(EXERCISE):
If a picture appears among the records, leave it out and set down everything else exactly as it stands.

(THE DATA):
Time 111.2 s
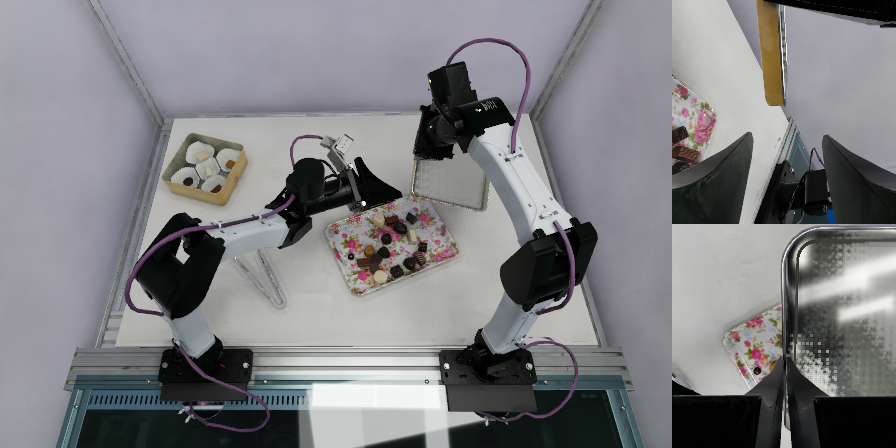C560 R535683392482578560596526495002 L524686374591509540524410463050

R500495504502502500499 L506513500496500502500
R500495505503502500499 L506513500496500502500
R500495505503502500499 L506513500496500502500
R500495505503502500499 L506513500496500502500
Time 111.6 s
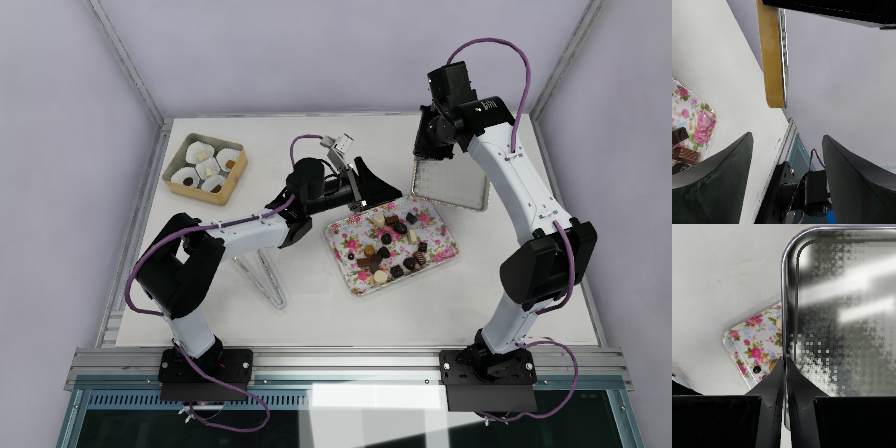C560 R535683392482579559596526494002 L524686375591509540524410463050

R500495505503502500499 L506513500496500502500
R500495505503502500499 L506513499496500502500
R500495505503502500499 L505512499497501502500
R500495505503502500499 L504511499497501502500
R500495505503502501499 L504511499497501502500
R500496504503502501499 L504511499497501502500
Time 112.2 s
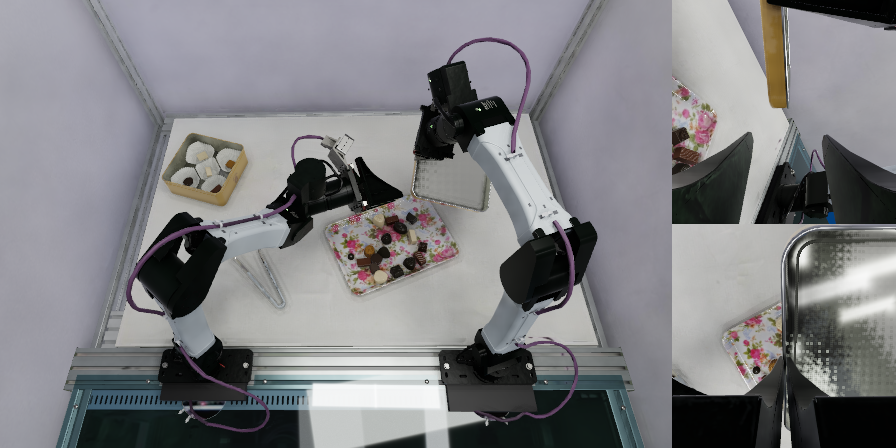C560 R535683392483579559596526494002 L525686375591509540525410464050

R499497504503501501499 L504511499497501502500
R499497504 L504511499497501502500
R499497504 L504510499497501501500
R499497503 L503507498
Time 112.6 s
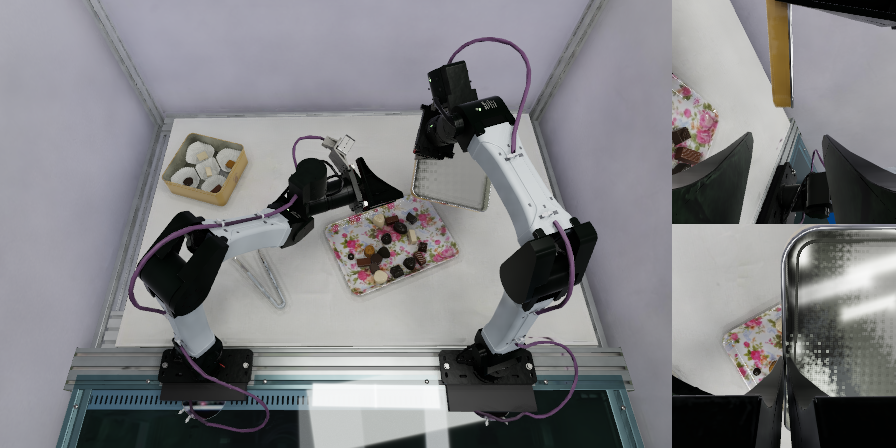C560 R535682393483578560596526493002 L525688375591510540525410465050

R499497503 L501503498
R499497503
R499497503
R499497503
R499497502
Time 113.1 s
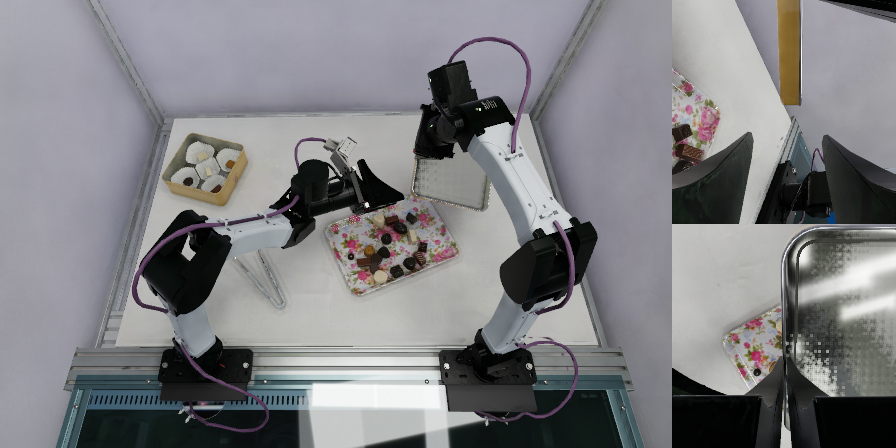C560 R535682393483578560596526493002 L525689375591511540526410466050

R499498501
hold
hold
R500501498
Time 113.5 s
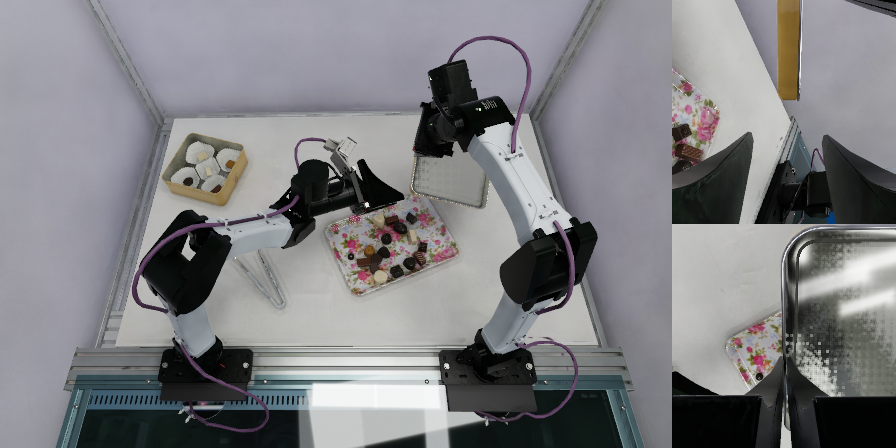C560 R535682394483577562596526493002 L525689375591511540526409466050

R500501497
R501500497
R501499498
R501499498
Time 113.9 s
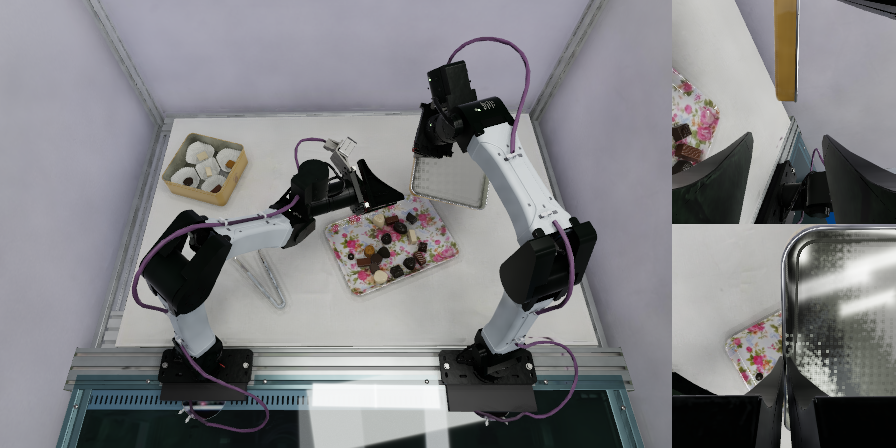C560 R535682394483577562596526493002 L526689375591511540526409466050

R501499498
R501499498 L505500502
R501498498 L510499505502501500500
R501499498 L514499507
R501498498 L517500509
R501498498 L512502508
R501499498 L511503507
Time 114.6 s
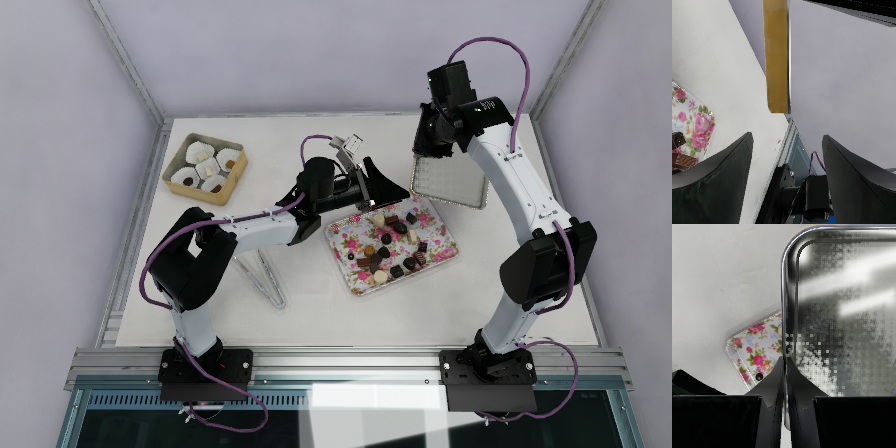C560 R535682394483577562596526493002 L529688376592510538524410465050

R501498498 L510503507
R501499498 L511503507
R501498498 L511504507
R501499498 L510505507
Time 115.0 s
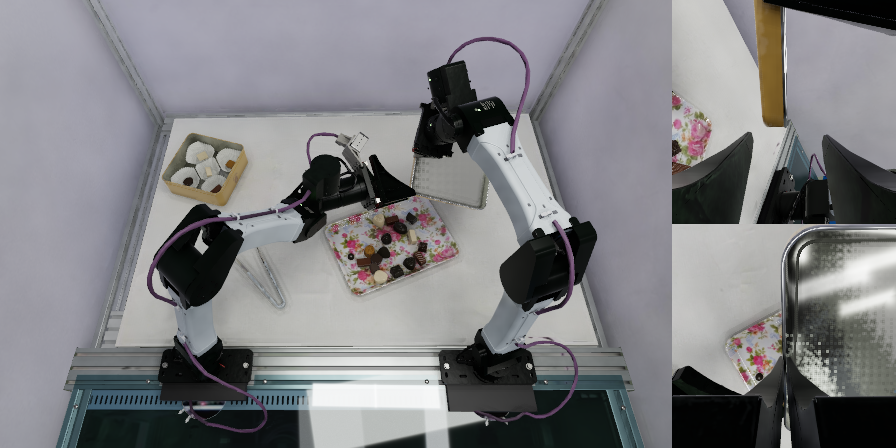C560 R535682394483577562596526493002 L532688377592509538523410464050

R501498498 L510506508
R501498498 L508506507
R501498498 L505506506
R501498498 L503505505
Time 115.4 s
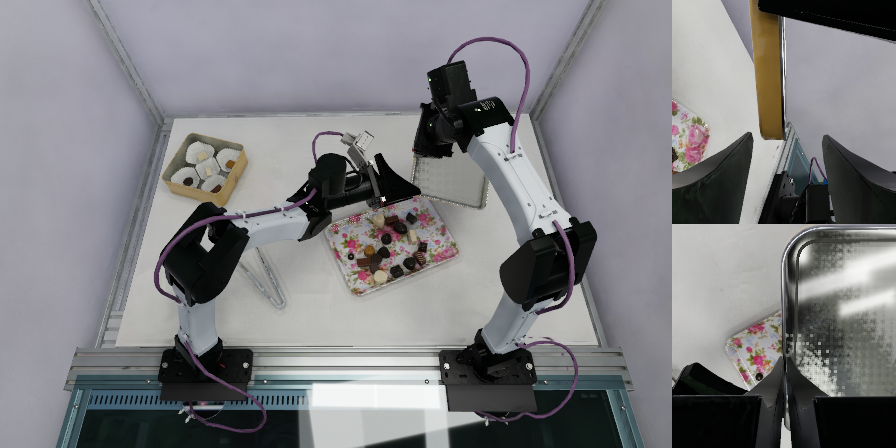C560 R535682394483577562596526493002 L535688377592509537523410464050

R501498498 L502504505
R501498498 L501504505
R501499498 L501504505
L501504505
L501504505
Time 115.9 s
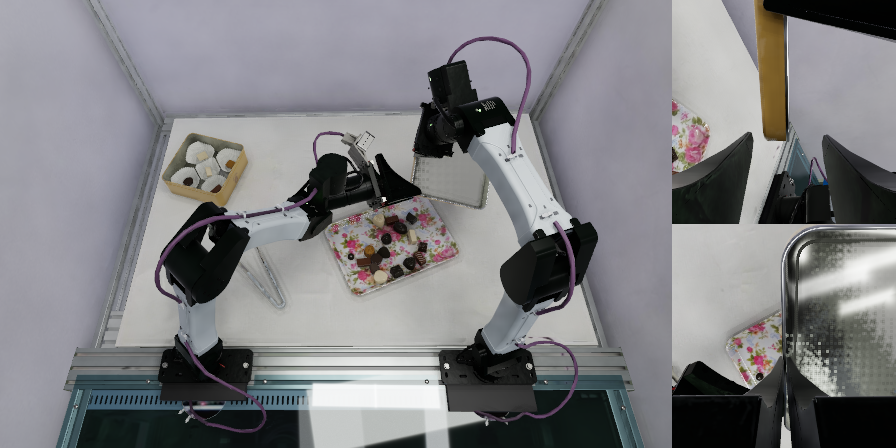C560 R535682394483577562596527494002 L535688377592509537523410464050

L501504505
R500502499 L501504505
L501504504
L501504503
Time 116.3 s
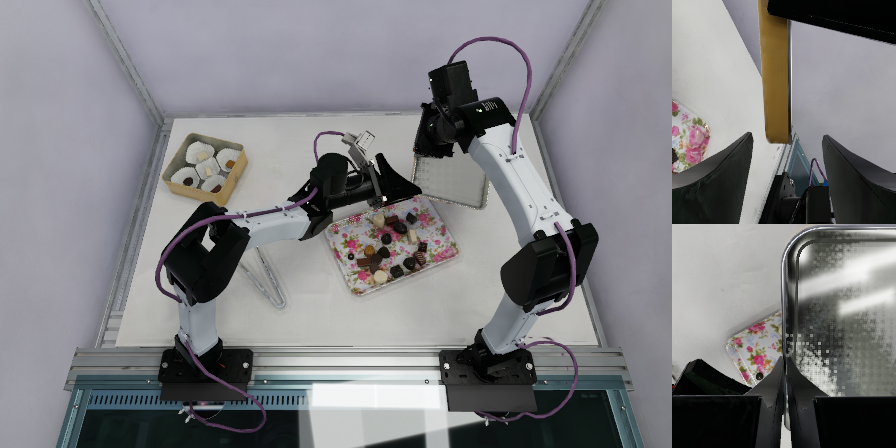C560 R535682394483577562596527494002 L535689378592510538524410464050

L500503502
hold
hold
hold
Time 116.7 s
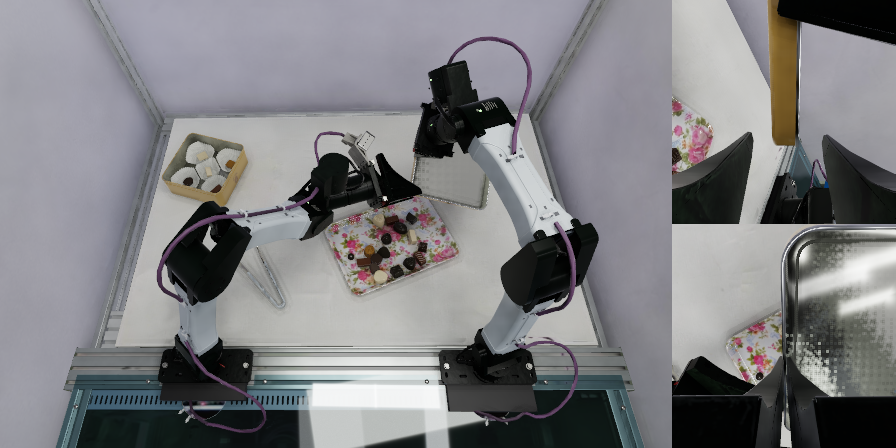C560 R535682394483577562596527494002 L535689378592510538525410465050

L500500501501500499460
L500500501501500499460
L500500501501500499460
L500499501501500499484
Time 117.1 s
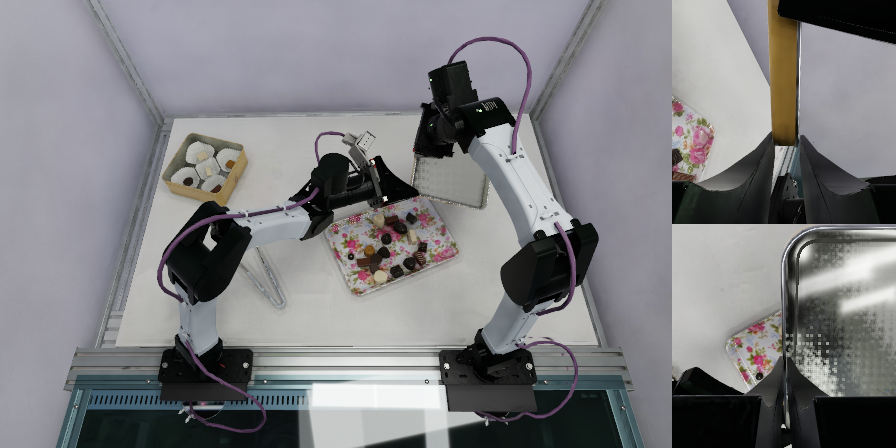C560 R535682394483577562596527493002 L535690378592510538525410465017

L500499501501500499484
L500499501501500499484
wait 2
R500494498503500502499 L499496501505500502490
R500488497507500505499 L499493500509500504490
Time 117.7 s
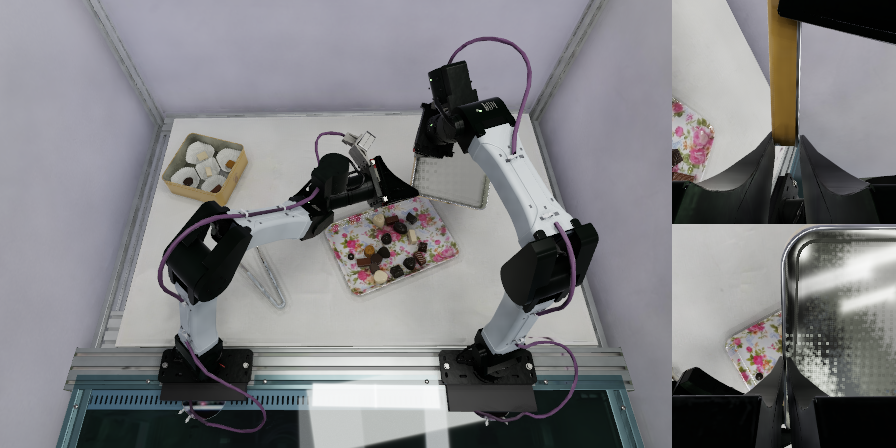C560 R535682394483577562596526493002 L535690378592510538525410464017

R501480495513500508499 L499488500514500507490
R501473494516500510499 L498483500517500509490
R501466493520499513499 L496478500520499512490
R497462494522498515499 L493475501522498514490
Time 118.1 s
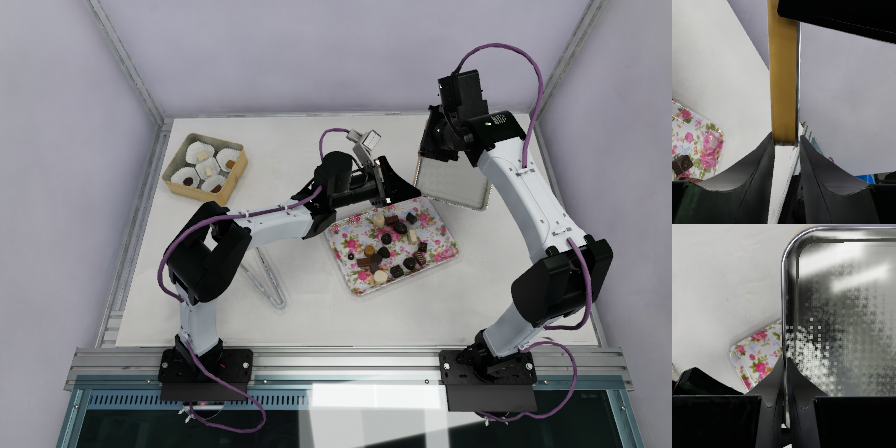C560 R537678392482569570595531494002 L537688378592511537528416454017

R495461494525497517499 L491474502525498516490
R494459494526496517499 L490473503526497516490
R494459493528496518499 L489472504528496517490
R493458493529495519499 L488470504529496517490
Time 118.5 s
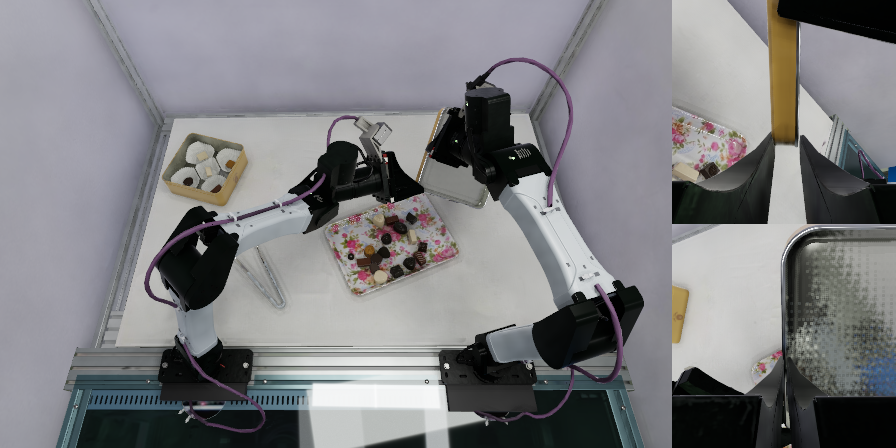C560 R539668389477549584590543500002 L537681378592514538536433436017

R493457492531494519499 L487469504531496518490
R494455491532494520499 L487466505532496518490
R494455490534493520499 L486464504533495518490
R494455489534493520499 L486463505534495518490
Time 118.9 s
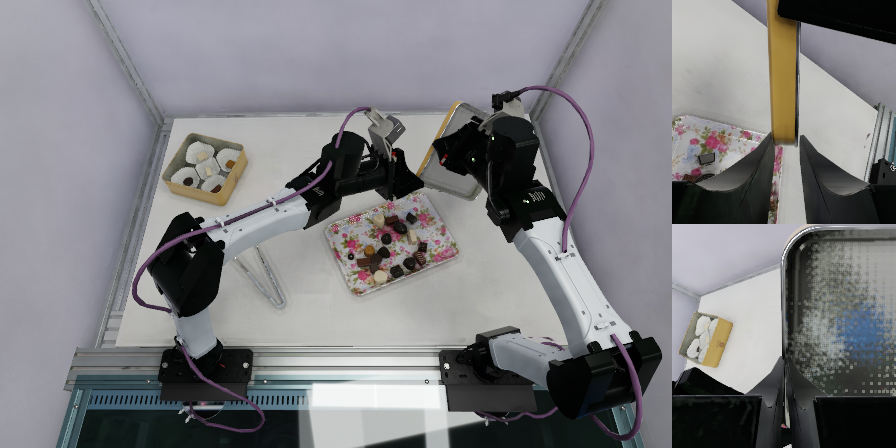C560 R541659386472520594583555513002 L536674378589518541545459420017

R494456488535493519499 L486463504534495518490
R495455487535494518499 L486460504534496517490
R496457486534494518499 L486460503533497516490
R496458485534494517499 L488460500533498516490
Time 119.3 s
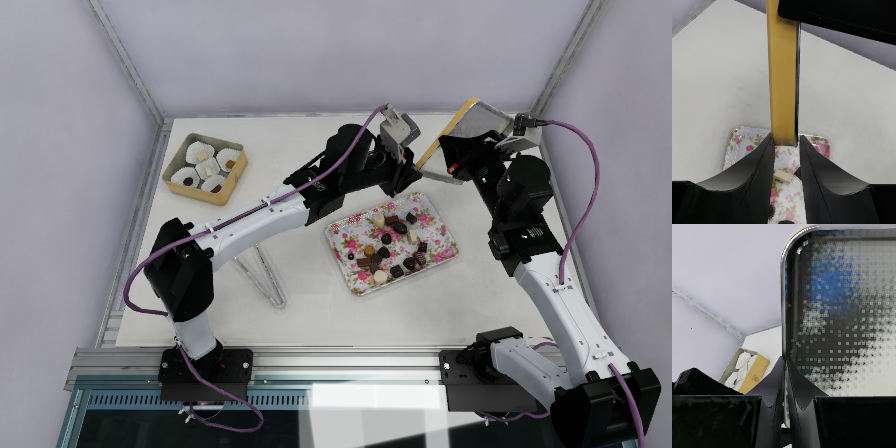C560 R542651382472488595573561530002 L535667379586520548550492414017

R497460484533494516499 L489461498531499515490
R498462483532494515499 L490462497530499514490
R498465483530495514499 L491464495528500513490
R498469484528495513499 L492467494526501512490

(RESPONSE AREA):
Time 111.2 s
C560 R535683392482578560596526495002 L524686374591509540524410463050

R500495504502502500499 L506513500496500502500
R500495505503502500499 L506513500496500502500
R500495505503502500499 L506513500496500502500
R500495505503502500499 L506513500496500502500
Time 111.6 s
C560 R535683392482579559596526494002 L524686375591509540524410463050

R500495505503502500499 L506513500496500502500
R500495505503502500499 L506513499496500502500
R500495505503502500499 L505512499497501502500
R500495505503502500499 L504511499497501502500
R500495505503502501499 L504511499497501502500
R500496504503502501499 L504511499497501502500
Time 112.2 s
C560 R535683392483579559596526494002 L525686375591509540525410464050

R499497504503501501499 L504511499497501502500
R499497504 L504511499497501502500
R499497504 L504510499497501501500
R499497503 L503507498
Time 112.6 s
C560 R535682393483578560596526493002 L525688375591510540525410465050

R499497503 L501503498
R499497503
R499497503
R499497503
R499497502
Time 113.1 s
C560 R535682393483578560596526493002 L525689375591511540526410466050

R499498501
hold
hold
R500501498
Time 113.5 s
C560 R535682394483577562596526493002 L525689375591511540526409466050

R500501497
R501500497
R501499498
R501499498
Time 113.9 s
C560 R535682394483577562596526493002 L526689375591511540526409466050

R501499498
R501499498 L505500502
R501498498 L510499505502501500500
R501499498 L514499507
R501498498 L517500509
R501498498 L512502508
R501499498 L511503507
Time 114.6 s
C560 R535682394483577562596526493002 L529688376592510538524410465050

R501498498 L510503507
R501499498 L511503507
R501498498 L511504507
R501499498 L510505507
Time 115.0 s
C560 R535682394483577562596526493002 L532688377592509538523410464050

R501498498 L510506508
R501498498 L508506507
R501498498 L505506506
R501498498 L503505505
Time 115.4 s
C560 R535682394483577562596526493002 L535688377592509537523410464050

R501498498 L502504505
R501498498 L501504505
R501499498 L501504505
L501504505
L501504505
Time 115.9 s
C560 R535682394483577562596527494002 L535688377592509537523410464050

L501504505
R500502499 L501504505
L501504504
L501504503
Time 116.3 s
C560 R535682394483577562596527494002 L535689378592510538524410464050

L500503502
hold
hold
hold
Time 116.7 s
C560 R535682394483577562596527494002 L535689378592510538525410465050

L500500501501500499460
L500500501501500499460
L500500501501500499460
L500499501501500499484
Time 117.1 s
C560 R535682394483577562596527493002 L535690378592510538525410465017

L500499501501500499484
L500499501501500499484
wait 2
R500494498503500502499 L499496501505500502490
R500488497507500505499 L499493500509500504490
Time 117.7 s
C560 R535682394483577562596526493002 L535690378592510538525410464017

R501480495513500508499 L499488500514500507490
R501473494516500510499 L498483500517500509490
R501466493520499513499 L496478500520499512490
R497462494522498515499 L493475501522498514490
Time 118.1 s
C560 R537678392482569570595531494002 L537688378592511537528416454017

R495461494525497517499 L491474502525498516490
R494459494526496517499 L490473503526497516490
R494459493528496518499 L489472504528496517490
R493458493529495519499 L488470504529496517490
Time 118.5 s
C560 R539668389477549584590543500002 L537681378592514538536433436017

R493457492531494519499 L487469504531496518490
R494455491532494520499 L487466505532496518490
R494455490534493520499 L486464504533495518490
R494455489534493520499 L486463505534495518490
Time 118.9 s
C560 R541659386472520594583555513002 L536674378589518541545459420017

R494456488535493519499 L486463504534495518490
R495455487535494518499 L486460504534496517490
R496457486534494518499 L486460503533497516490
R496458485534494517499 L488460500533498516490
Time 119.3 s
C560 R542651382472488595573561530002 L535667379586520548550492414017

R497460484533494516499 L489461498531499515490
R498462483532494515499 L490462497530499514490
R498465483530495514499 L491464495528500513490
R498469484528495513499 L492467494526501512490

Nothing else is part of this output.